Phospholipid Ozonation Products Activate the 5-Lipoxygenase Pathway in Macrophages

Abstract

Ozone is a highly reactive environmental toxicant that can react with the double bonds of lipids in pulmonary surfactant. This study was undertaken to investigate the proinflammatory properties of the major lipid-ozone product in pulmonary surfactant, 1-palmitoyl-2-(9'-oxo-nonanoyl)-glycerophosphocholine (16:0/9al-PC), with respect to eicosanoid production. A dose-dependent increase in the formation of 5-lipoxygenase (5-LO) products was observed in murine resident peritoneal macrophages (RPM) and alveolar macrophages (AM) upon treatment with 16:0/9al-PC. In contrast, the production of cyclooxygenase (COX) derived eicosanoids did not change from basal levels in the presence of 16:0/9al-PC. When 16:0/9al-PC and the TLR2 ligand, zymosan, were added to RPM or AM, an enhancement of 5-LO product formation along with a concomitant decrease in COX product formation was observed. Neither intracellular calcium levels nor arachidonic acid release was influenced by the addition of 16:0/9al-PC to RPM. Results from mitogen-activated protein kinase (MAPK) inhibitor studies and direct measurement of phosphorylation of MAPKs revealed that 16:0/9al-PC activates the p38 MAPK pathway in RPM, which results in the activation of 5-LO. Our results indicate that 16:0/9al-PC has a profound effect on the eicosanoid pathway, which may have implications in inflammatory pulmonary disease states where eicosanoids have been shown to play a role.

Figure 1. 16:0/9al-PC activates the 5-LO pathway in resident peritoneal macrophages

Dose response of the production of A) 5-LO products (LTC₄, 6-trans-LTB₄, LTB₄, and 5-HETE) and B) COX products (PGE₂ and TXB₂) with the addition of 16:0/9al-PC (closed squares) and POPC (closed triangles) to RPM for 1h at 37°C. The insets show the amounts of each individual 5-LO metabolite (LTC₄, 6-trans-LTB₄, LTB₄, and 5-HETE) and COX metabolite (PGE₂ and TXB₂) produced with 75 µM 16:0/9al-PC treatment. After incubation, the eicosanoids (LTC₄, 6-trans-LTB₄, LTB₄, 5-HETE, PGE₂, and TXB₂) were analyzed by LC-MS/MS and quantified using standard isotope dilution. Results shown are averages ± SEM (n=3) from three independent experiments. * p< 0.05; ** p<0.01; *** p<0.0001.

Figure 2. 16:0/9al-PC influences eicosanoid production in zymosan treated resident peritoneal macrophages

Dose response of the production of A) 5-LO products (LTC₄, 6-trans-LTB₄, LTB₄, and 5-HETE) and B) COX products (PGE₂ and TXB₂) with the addition of 16:0/9al-PC (closed squares) and POPC (closed triangles) for 3 min followed by the addition of zymosan (25 particles per cell) to resident peritoneal macrophages for 1h at 37°C. After incubation, the eicosanoids (LTC₄, 6-trans-LTB₄, LTB₄, 5-HETE, PGE₂, and TXB₂) were analyzed by LC-MS/MS and quantified using standard isotope dilution. Results shown are averages ± SEM (n=3) from three independent experiments. * p< 0.05; ** p<0.01; *** p<0.0001.
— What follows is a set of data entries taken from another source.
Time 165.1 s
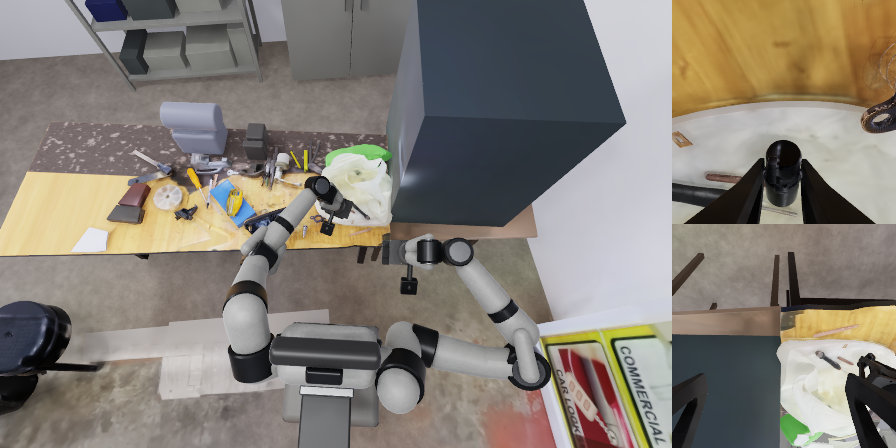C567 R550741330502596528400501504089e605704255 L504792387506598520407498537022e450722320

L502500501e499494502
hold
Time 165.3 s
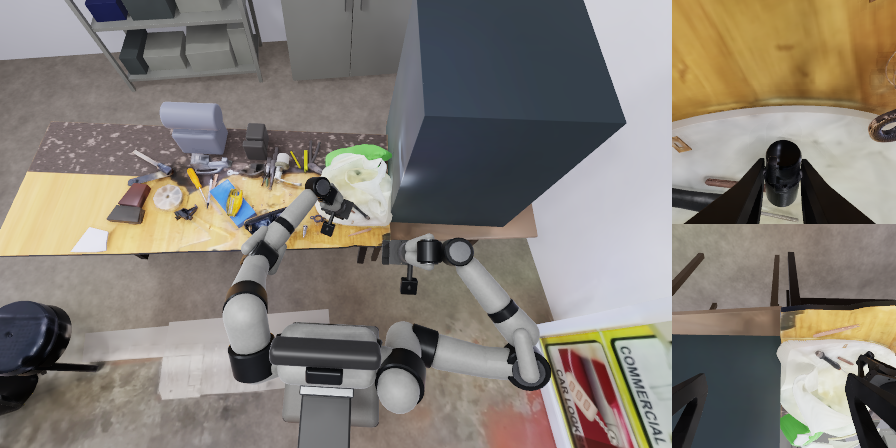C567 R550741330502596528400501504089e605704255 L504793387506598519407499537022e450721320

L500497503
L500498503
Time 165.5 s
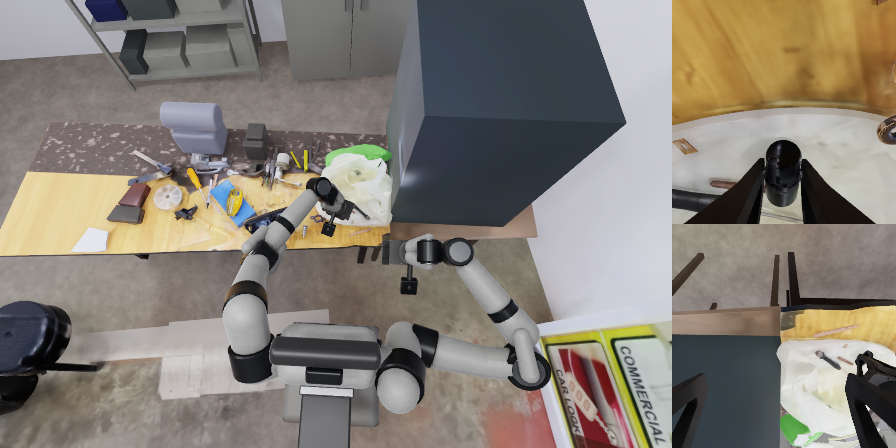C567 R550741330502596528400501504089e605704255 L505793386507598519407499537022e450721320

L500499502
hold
Figure 3. Effect of MAPK inhibitors on the production of 5-LO products in resident peritoneal macrophages

RPM were pre-incubated with the MAPK inhibitors (10 µM), SB202190 (SB; p38 MAPK inhibitor), U0126 (U; MEK/ERK inhibitor), and SP600125 (SP; JNK inhibitor), or vehicle control for 30 min and then stimulated with A) 16:0/9al-PC (37.5 µM) and B) 16:0/9al-PC (37.5 µM) and zymosan (25 particles/cell) for 1h. After incubation, the 5-LO-derived eicosanoids (LTC₄, 6-trans-LTB₄, LTB₄, and 5-HETE) were analyzed by LC-MS/MS and quantified using standard isotope dilution. Results shown are averages ± SEM (n=3) from three independent experiments. * p< 0.05; ** p<0.01; *** p<0.0001.
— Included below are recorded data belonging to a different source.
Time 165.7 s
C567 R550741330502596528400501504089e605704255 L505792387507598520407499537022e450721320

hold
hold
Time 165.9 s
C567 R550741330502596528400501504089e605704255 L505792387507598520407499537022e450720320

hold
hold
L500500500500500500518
Figure 4. 16:0/9al-PC induces phosphorylation of p38 in resident peritoneal macrophages

RPM were treated with zymosan (25 particles/cell), 16:0/9al-PC (37.5 µM), or 16:0/9al-PC (37.5 µM) and zymosan (25 particles/cell) for 30 min. A) Cell lysates were collected and analyzed by Western blotting with antibodies to phosphorylated forms of p38 and ERK1/2 and β-actin to normalize for equal loading. The data in this figure are representative of 3 independent experiments. The optical densities measured for the control samples were set as 100% and the results shown for B) phospho-p38 and C) phospho-ERK1/2 are averages ± SEM (n=3) from three independent experiments. * p< 0.05; ** p<0.01; *** p<0.0001.